Medical Director
Neurologique
info@neurologique.org
www.neurologique.org
Neurology patient care, education and research. Dr. Daniel Kantor specializes in MS (Multiple Sclerosis and migraine / headache medicine.
Thank you for the excellent question, which I am sure resonates with a lot of people in this online community.
[Thank you to the MS Foundation for encouraging and hosting such a forum]
Since your neurologist seems quite aware of the latest data, I am just going to give broad treatment strategies, and you can discuss those with your doctor:
The FDA disease modifying agents for MS are:
1. Beta Interferons:
a. Avonex (interferon beta-1a in the muscle)
b. Rebif (interferon beta-1a under the skin)
c. Betaseron / Extavia (interferon beta-1b under the skin)
You have already been on Avonex, which is the medication least likely to cause neutralizing antibodies, so we may presume that Rebif and perhaps Betaseron / Extavia would also (as these neutralizing antibodies are often cross-reactive to both types: 1a and 1b).
The problem is that there isn’t consensus about what these “neutralizing” antibodies actually mean: do they actually neutralize the effect of the medication or do they just go up and down.
2. Glatiramer Acetate (Copaxone):
You have already been on it and had some sort of reaction, the question is whether it was an actual allergic reaction or if it was the hive-like skin bumps that we see with Copaxone use.
3. Natalizumab (Tysabri):
You have already been on it, and your doctor feels strongly that you should stop. The question is whether she wants you to stop indefinitely or whether she is suggesting a drug “holiday.” Many neurologists presume that stopping for (usually) 6 months may reduce the risk of PML back down. The problem is that we don’t know if that is true (one of the original people with Crohn’s disease and PML had been on and off the medication) and the question of what you should be on in the meantime.
4. Mitoxantrone (Novantrone):
This is usually used for worsening RRMS (relapsing-remitting MS) or for SPMS (secondary-progressive MS). The issue with this medication is that it is a chemotherapy and there are potential side effects of infection, blood cancers and there is a lifetime limitation because of the risk of congestive heart failure.
With that said, there are experimental medications and off-label medications we use.
A few of these trials may allow you to be on them, despite your exposure to Tysabri, but usually not. In terms of off-label medications, we generally use lower dose chemotherapy medications, which your neurologist can discuss with you.
Now, the question of oral medications. One of those medications (FTY720 or Fingolimod or Gilenia) has been submitted to the FDA for possible approval, but it is not yet approved or available. The issues with the newer medications, are just that: they are new. This means that we don’t yet know what all the possible side effects may be (such as cancer and infections).
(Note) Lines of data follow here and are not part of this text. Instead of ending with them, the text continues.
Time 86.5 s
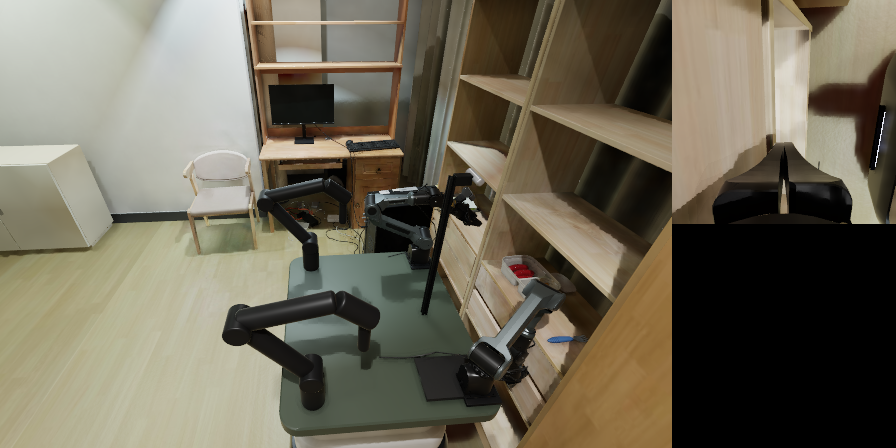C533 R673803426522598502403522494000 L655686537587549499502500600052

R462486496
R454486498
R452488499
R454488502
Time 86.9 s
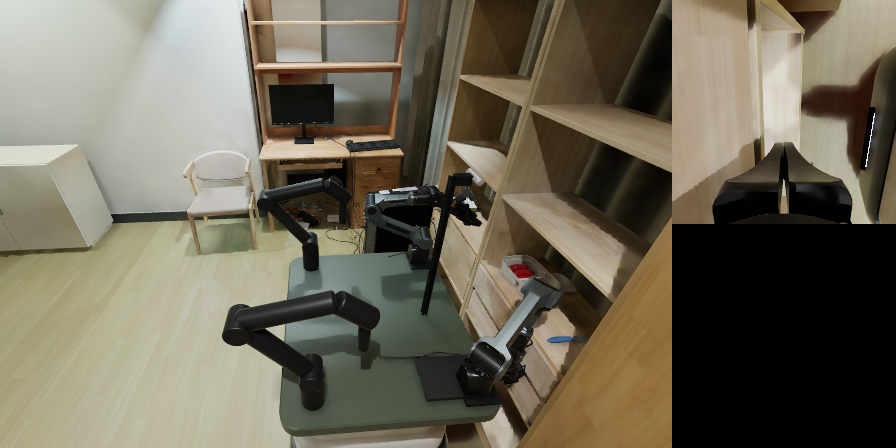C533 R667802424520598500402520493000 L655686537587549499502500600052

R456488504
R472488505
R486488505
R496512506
You mentioned that there is an oral medication that is not a disease modifying agent. I presume that you are referring to Dalfampridine (Ampyra). This medication is not a disease modifying agent, but it is FDA approved and available for improvement in walking speed. See: http://bit.ly/a8yB0a
In terms of steroids, some people use pulse IV Solumedrol (or oral Prednisone or into the muscle/under the skin ACTH), and there was a recent study published about adding monthly pulse steroids to Avonex, but it is not clear that steroids alone are enough and there are potential side effects (bone health problems, insomnia, agitation, psychosis, acne, blood sugar elevation etc.).
So, the options that your neurologist may be considering are:
1. Pulse steroids and a beta interferon while waiting to restart Tysabri.
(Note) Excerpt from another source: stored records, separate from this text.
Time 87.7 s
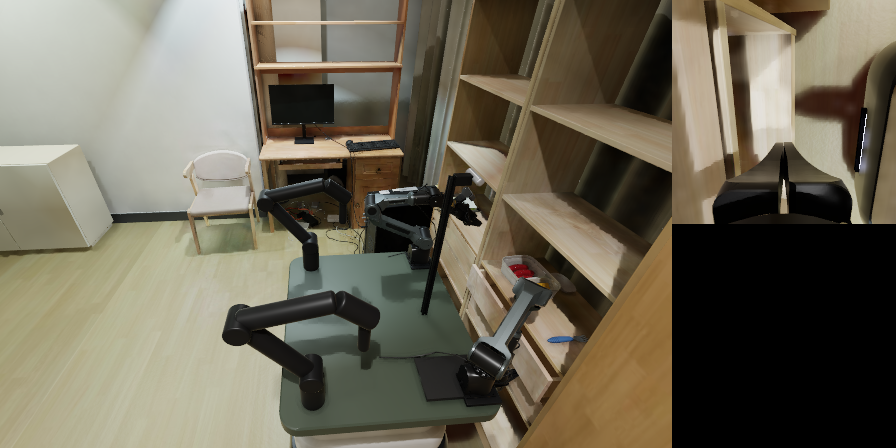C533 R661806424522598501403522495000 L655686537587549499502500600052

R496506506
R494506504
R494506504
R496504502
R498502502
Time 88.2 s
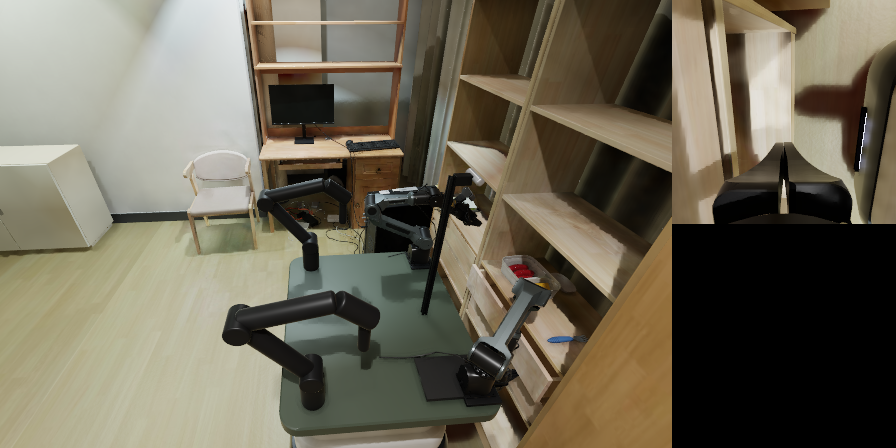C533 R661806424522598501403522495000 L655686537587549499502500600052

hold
2. Beta interferon with or without pulse steroids.
3. Retrying Copaxone (depending on what that reaction was).
4. Novantrone.
5. An off-label use of a chemotherapeutic medication, such as Cyclophasphamide (Cytoxan), Rituximb (Rituxan), Alemtuzumab (Campath), etc.
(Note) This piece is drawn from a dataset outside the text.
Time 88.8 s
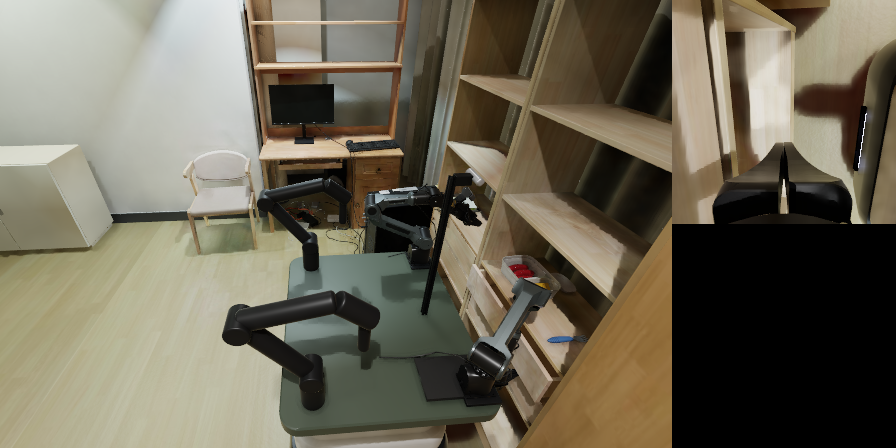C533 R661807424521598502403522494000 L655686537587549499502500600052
As you can see, there are a lot of options that you and your neurologist may want to consider in your partnership in your MS care.
We will soon be releasing online video presentations concerning such strategies, which you will hopefully find useful. When these are ready, we will be sure to let everyone on this forum know.
All the best and please let us all know (if you are comfortable doing so) what you decide on.